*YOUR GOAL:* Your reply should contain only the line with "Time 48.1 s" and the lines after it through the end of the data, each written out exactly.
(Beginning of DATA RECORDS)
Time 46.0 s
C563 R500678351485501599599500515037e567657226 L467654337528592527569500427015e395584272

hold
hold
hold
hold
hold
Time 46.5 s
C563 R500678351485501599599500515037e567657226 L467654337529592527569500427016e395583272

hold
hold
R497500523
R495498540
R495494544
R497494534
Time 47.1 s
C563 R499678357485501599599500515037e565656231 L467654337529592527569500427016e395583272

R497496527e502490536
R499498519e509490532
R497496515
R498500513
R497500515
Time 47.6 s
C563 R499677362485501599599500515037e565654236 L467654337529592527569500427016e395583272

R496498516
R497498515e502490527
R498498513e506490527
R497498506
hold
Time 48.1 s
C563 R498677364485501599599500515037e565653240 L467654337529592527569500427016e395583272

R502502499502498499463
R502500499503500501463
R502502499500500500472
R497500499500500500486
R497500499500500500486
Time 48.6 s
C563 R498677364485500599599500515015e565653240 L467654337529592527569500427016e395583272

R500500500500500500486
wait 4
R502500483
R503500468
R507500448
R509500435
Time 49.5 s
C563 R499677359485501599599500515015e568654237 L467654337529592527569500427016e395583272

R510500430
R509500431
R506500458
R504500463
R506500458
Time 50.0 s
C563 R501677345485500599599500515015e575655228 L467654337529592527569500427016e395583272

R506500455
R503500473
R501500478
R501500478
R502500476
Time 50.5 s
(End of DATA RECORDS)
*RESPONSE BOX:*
Time 48.1 s
C563 R498677364485501599599500515037e565653240 L467654337529592527569500427016e395583272

R502502499502498499463
R502500499503500501463
R502502499500500500472
R497500499500500500486
R497500499500500500486
Time 48.6 s
C563 R498677364485500599599500515015e565653240 L467654337529592527569500427016e395583272

R500500500500500500486
wait 4
R502500483
R503500468
R507500448
R509500435
Time 49.5 s
C563 R499677359485501599599500515015e568654237 L467654337529592527569500427016e395583272

R510500430
R509500431
R506500458
R504500463
R506500458
Time 50.0 s
C563 R501677345485500599599500515015e575655228 L467654337529592527569500427016e395583272

R506500455
R503500473
R501500478
R501500478
R502500476
Time 50.5 s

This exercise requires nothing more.